For more information about the service visit Google Cloud Batch documentation.
Prerequisite Tasks¶
To use these operators, you must do a few things:
Select or create a Cloud Platform project using the Cloud Console.
Enable billing for your project, as described in the Google Cloud documentation.
Enable the API, as described in the Cloud Console documentation.
Install API libraries via pip.
pip install 'apache-airflow[google]'Detailed information is available for Installation.
Submit a job¶
Before you submit a job in Cloud Batch, you need to define it. For more information about the Job object fields, visit Google Cloud Batch Job description.
A simple job configuration can look as follows:
def _create_job():
runnable = batch_v1.Runnable()
runnable.container = batch_v1.Runnable.Container()
runnable.container.image_uri = "gcr.io/google-containers/busybox"
runnable.container.entrypoint = "/bin/sh"
runnable.container.commands = [
"-c",
"echo Hello world! This is task ${BATCH_TASK_INDEX}.\
This job has a total of ${BATCH_TASK_COUNT} tasks.",
]
task = batch_v1.TaskSpec()
task.runnables = [runnable]
resources = batch_v1.ComputeResource()
resources.cpu_milli = 2000
resources.memory_mib = 16
task.compute_resource = resources
task.max_retry_count = 2
group = batch_v1.TaskGroup()
group.task_count = 2
group.task_spec = task
policy = batch_v1.AllocationPolicy.InstancePolicy()
policy.machine_type = "e2-standard-4"
instances = batch_v1.AllocationPolicy.InstancePolicyOrTemplate()
instances.policy = policy
allocation_policy = batch_v1.AllocationPolicy()
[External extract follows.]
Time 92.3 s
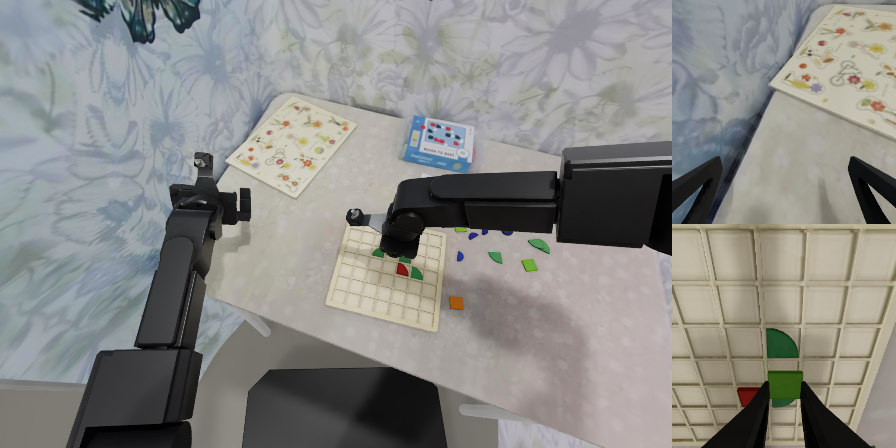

allocation_policy.instances = [instances]
job = batch_v1.Job()
job.task_groups = [group]
job.allocation_policy = allocation_policy
job.labels = {"env": "testing", "type": "container"}
job.logs_policy = batch_v1.LogsPolicy()
job.logs_policy.destination = batch_v1.LogsPolicy.Destination.CLOUD_LOGGING
return job
With this configuration we can submit the job:
CloudBatchSubmitJobOperator
submit1 = CloudBatchSubmitJobOperator(
task_id=submit1_task_name,
project_id=PROJECT_ID,
region=region,
job_name=job1_name,
job=_create_job(),
dag=dag,
deferrable=False,
)
or you can define the same operator in the deferrable mode:
CloudBatchSubmitJobOperator
submit2 = CloudBatchSubmitJobOperator(
task_id=submit2_task_name,
project_id=PROJECT_ID,
region=region,
job_name=job2_name,
job=batch_v1.Job.to_dict(_create_job()),
dag=dag,
deferrable=True,
)
Note that this operator waits for the job complete its execution, and the Job’s dictionary representation is pushed to XCom.
List a job’s tasks¶
To list the tasks of a certain job, you can use:
list_tasks = CloudBatchListTasksOperator(
task_id=list_tasks_task_name, project_id=PROJECT_ID, region=region, job_name=job1_name, dag=dag
)
The operator takes two optional parameters: “limit” to limit the number of tasks returned, and “filter” to only list the tasks matching the filter.
List jobs¶
To list the jobs, you can use:
list_jobs = CloudBatchListJobsOperator(
task_id=list_jobs_task_name,
project_id=PROJECT_ID,
region=region,
limit=2,
filter=f"name:projects/{PROJECT_ID}/locations/{region}/jobs/{job_name_prefix}*",
dag=dag,
)
The operator takes two optional parameters: “limit” to limit the number of tasks returned, and “filter” to only list the tasks matching the filter.
Delete a job¶
To delete a job you can use:
delete_job1 = CloudBatchDeleteJobOperator(
task_id="delete-job1",
project_id=PROJECT_ID,
region=region,
job_name=job1_name,
dag=dag,
trigger_rule=TriggerRule.ALL_DONE,
)
Note that this operator waits for the job to be deleted, and the deleted Job’s dictionary representation is pushed to XCom.